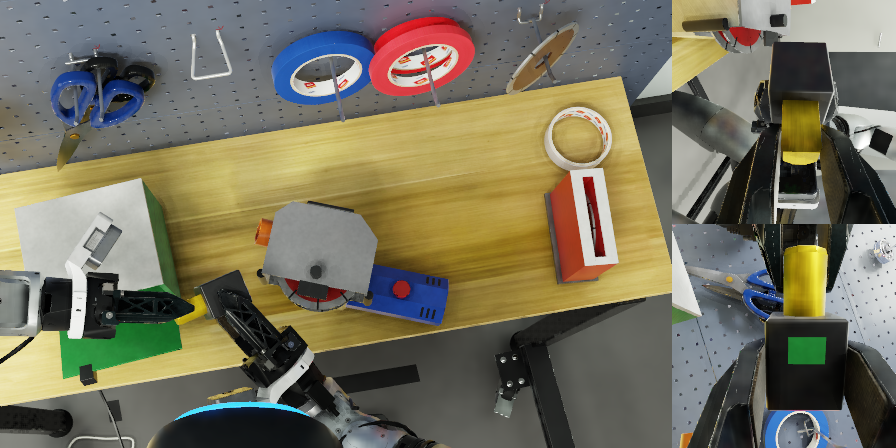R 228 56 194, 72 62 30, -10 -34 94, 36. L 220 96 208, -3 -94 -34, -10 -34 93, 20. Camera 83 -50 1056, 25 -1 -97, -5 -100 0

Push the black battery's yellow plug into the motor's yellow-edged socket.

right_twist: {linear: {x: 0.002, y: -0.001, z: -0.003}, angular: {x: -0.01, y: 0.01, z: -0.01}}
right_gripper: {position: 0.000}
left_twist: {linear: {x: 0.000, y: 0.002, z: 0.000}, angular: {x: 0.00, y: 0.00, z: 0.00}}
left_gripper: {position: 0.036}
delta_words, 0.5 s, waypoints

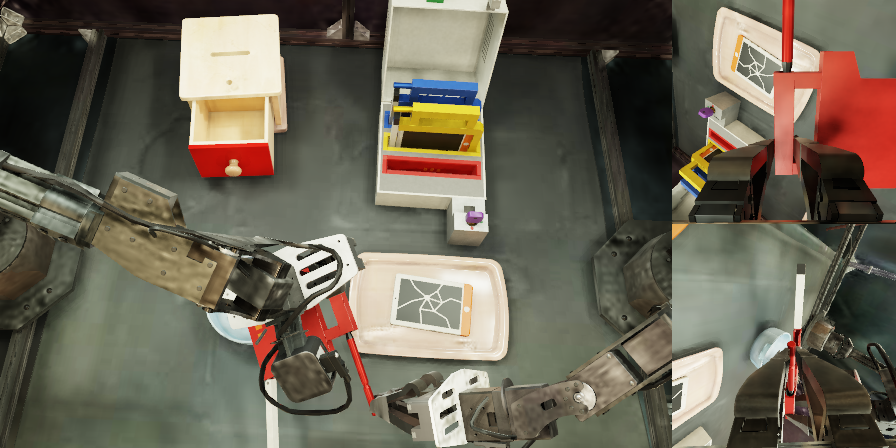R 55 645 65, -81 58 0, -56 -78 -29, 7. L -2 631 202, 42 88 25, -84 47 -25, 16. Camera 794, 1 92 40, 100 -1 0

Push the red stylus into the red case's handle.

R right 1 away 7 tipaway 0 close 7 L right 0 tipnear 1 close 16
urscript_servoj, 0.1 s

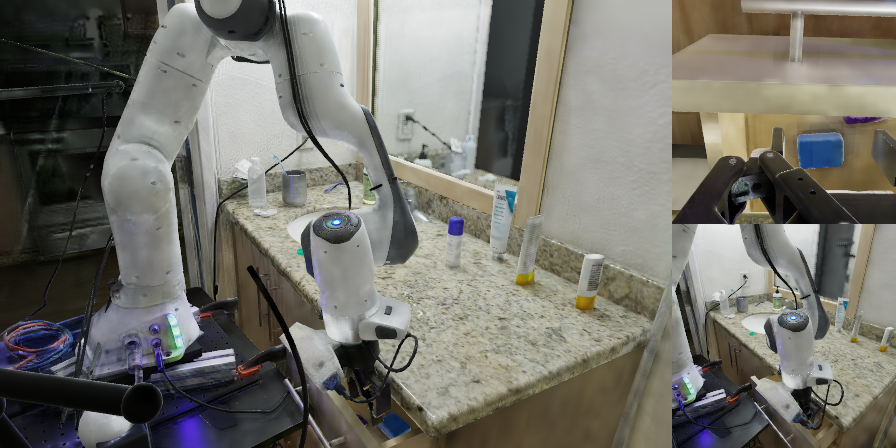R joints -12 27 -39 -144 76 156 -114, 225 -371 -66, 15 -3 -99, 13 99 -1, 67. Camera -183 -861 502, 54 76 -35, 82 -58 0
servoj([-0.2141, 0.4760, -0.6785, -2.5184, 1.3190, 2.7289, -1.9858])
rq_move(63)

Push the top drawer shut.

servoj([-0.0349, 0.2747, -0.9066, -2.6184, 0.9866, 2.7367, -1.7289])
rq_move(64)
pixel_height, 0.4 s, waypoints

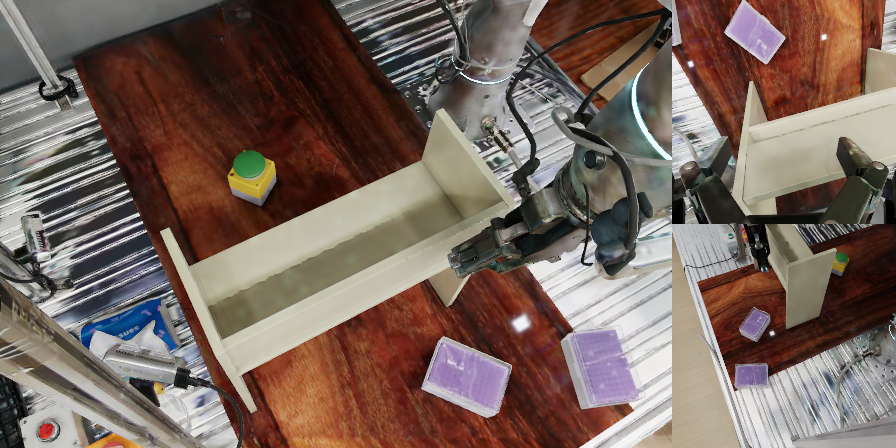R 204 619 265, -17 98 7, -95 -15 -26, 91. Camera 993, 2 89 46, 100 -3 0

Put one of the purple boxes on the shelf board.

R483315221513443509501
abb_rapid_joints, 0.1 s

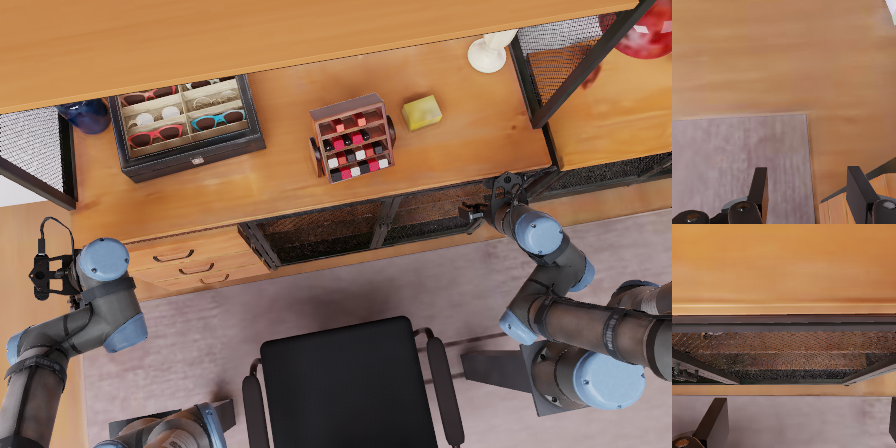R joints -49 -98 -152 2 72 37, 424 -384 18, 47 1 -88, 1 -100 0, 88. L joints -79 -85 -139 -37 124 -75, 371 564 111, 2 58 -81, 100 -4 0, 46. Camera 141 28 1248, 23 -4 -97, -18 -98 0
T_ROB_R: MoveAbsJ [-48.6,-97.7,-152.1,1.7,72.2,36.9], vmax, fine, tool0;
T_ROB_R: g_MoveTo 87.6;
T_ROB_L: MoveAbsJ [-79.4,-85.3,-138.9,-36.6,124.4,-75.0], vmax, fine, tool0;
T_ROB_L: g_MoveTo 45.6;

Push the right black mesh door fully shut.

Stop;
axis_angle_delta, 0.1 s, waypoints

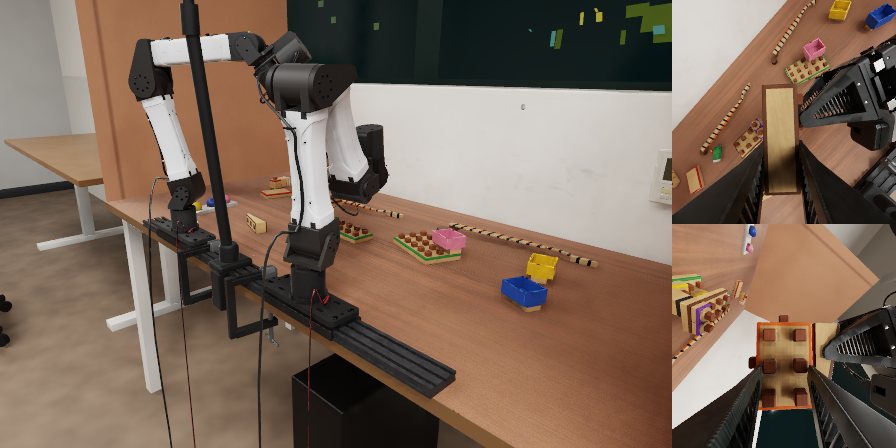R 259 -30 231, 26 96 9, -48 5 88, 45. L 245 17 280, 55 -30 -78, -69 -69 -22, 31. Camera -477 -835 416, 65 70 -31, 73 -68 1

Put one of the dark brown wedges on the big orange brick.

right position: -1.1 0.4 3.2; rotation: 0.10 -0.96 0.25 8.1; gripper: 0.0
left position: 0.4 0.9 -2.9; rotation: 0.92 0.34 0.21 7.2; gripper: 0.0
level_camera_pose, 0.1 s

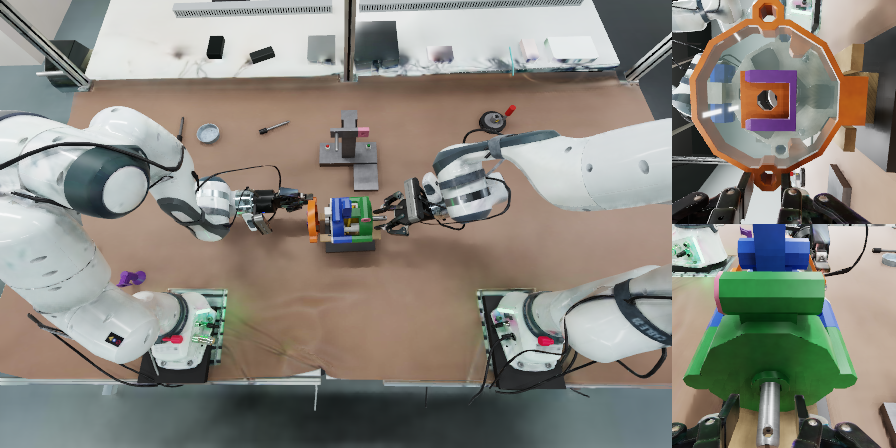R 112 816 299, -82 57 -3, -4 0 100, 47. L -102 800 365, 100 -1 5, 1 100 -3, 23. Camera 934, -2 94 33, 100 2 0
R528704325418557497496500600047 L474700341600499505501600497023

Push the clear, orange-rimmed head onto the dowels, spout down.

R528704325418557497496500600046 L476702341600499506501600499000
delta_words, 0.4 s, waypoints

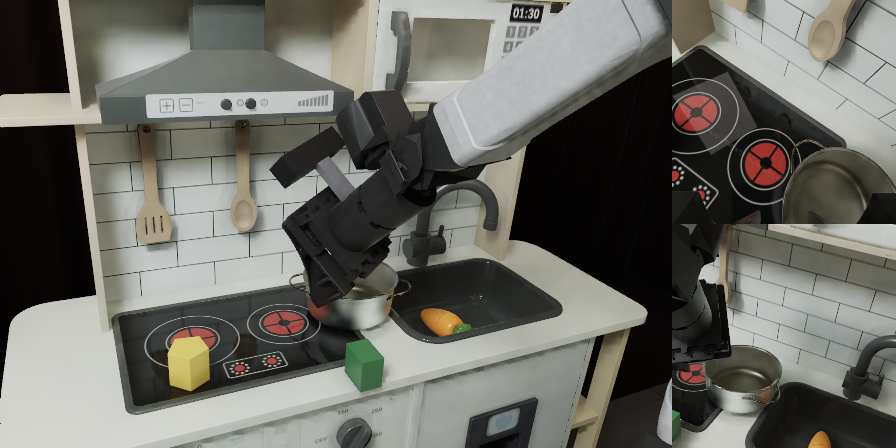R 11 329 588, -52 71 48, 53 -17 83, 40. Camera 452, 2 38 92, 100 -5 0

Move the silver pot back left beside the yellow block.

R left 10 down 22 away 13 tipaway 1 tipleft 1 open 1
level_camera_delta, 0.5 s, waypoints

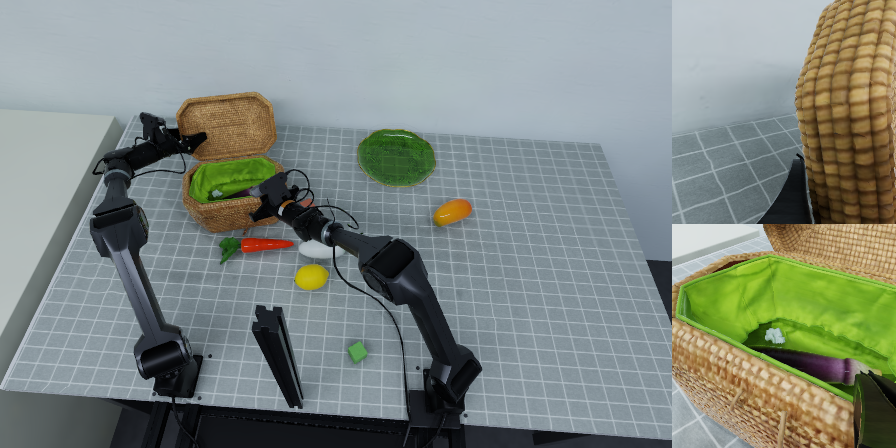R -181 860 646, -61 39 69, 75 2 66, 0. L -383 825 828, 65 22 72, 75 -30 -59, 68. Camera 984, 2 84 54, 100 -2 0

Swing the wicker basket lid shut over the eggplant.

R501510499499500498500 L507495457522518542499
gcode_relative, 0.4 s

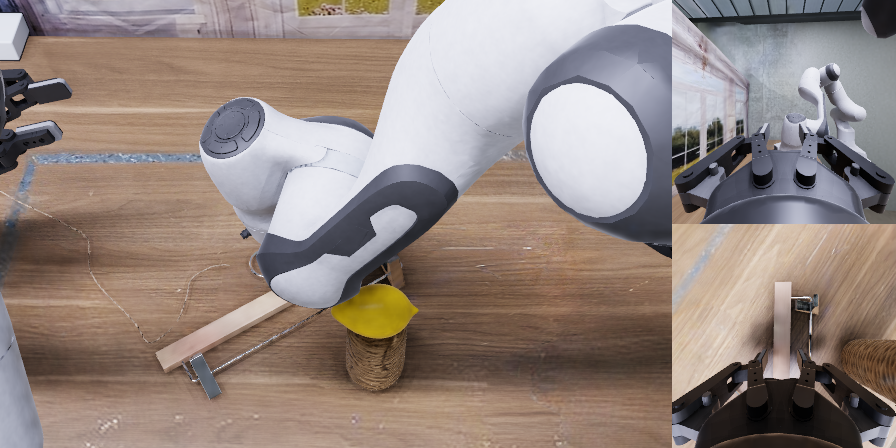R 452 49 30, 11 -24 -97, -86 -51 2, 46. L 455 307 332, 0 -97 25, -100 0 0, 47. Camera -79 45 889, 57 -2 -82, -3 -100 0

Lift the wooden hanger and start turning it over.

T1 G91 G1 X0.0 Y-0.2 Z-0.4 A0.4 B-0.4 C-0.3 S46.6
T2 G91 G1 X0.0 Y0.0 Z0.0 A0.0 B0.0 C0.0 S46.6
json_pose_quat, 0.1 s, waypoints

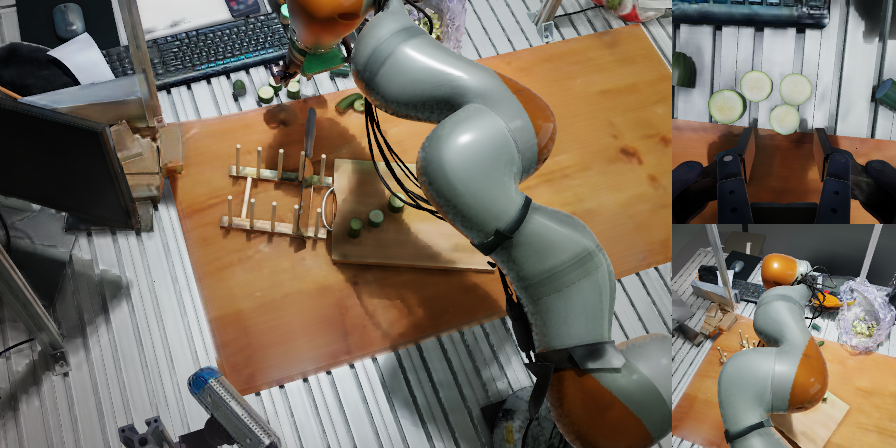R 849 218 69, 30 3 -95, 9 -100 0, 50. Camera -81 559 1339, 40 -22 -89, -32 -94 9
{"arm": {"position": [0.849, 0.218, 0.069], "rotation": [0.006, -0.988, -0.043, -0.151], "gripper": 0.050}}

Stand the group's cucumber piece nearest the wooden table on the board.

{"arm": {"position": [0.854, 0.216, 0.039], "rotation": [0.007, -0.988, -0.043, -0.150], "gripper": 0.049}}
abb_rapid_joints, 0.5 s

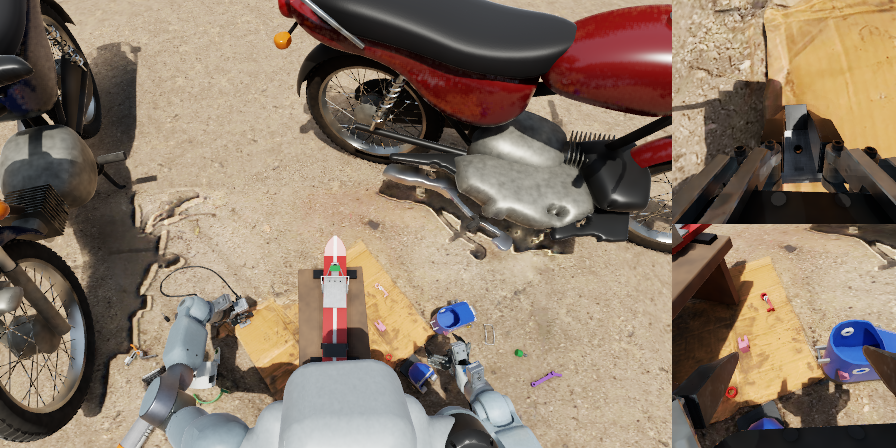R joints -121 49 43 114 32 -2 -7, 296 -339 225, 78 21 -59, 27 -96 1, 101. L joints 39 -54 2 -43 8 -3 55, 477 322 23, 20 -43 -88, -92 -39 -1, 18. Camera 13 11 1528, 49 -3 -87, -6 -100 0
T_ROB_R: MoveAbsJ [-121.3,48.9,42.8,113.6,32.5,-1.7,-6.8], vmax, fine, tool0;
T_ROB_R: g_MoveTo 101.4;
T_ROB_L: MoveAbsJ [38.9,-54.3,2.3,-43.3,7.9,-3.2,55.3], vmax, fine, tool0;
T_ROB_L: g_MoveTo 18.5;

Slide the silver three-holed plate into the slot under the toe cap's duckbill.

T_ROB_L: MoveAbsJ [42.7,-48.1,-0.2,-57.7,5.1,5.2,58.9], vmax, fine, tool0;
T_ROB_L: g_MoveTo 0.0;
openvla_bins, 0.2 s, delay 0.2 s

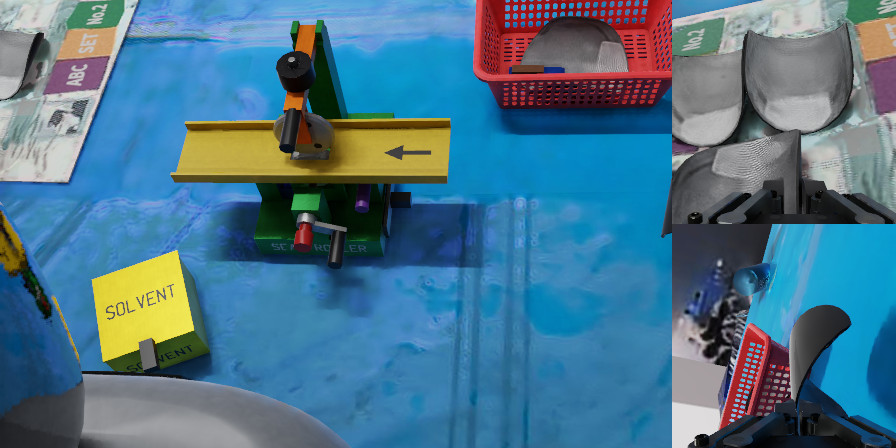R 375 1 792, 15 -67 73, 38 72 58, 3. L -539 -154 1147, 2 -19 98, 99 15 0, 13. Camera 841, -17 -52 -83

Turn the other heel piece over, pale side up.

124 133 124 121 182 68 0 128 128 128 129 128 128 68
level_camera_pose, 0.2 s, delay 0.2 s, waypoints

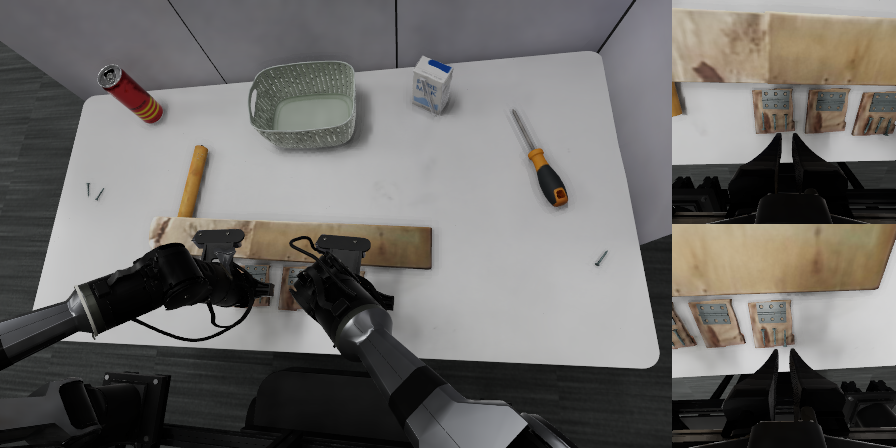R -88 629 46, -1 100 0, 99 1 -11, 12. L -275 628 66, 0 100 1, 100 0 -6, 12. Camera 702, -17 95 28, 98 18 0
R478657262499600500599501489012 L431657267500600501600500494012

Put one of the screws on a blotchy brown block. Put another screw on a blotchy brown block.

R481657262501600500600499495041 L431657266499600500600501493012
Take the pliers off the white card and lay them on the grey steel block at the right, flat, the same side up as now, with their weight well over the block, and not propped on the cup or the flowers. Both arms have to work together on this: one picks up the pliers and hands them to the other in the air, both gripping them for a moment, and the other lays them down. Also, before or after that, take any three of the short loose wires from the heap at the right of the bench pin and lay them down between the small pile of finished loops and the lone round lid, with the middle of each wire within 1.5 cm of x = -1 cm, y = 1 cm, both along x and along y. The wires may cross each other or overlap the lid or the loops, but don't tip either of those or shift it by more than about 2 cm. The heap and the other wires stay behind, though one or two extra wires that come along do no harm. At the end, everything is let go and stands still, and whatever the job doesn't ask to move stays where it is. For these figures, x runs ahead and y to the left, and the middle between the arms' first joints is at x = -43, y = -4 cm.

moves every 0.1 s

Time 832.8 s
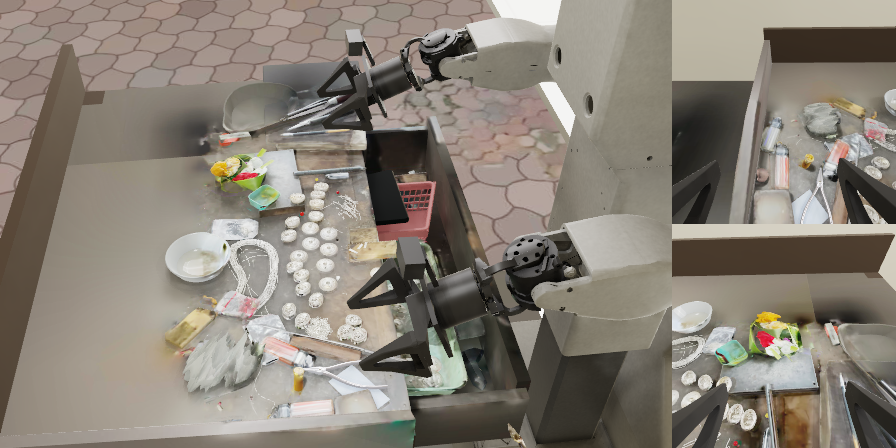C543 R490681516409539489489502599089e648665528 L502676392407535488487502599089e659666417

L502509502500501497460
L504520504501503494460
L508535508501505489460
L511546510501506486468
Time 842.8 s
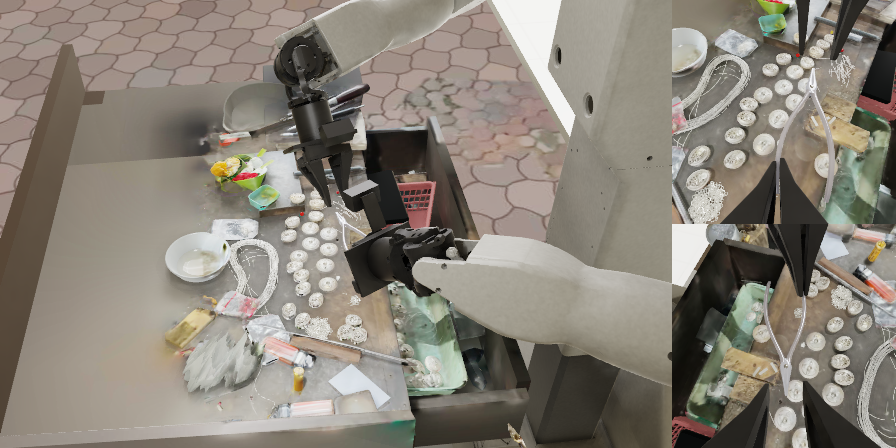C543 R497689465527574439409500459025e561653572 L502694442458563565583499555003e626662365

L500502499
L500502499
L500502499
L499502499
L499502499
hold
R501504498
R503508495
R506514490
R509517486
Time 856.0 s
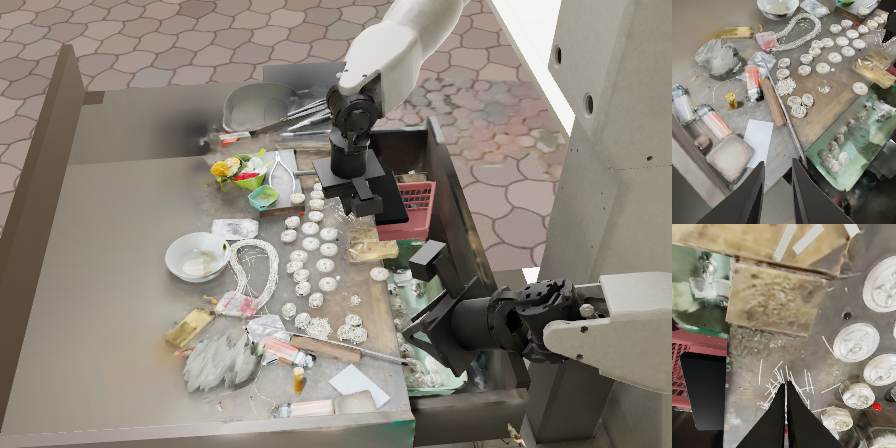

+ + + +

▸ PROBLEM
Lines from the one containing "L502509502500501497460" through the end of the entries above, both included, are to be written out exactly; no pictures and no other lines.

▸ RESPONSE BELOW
L502509502500501497460
L504520504501503494460
L508535508501505489460
L511546510501506486468
Time 842.8 s
C543 R497689465527574439409500459025e561653572 L502694442458563565583499555003e626662365

L500502499
L500502499
L500502499
L499502499
L499502499
hold
R501504498
R503508495
R506514490
R509517486
Time 856.0 s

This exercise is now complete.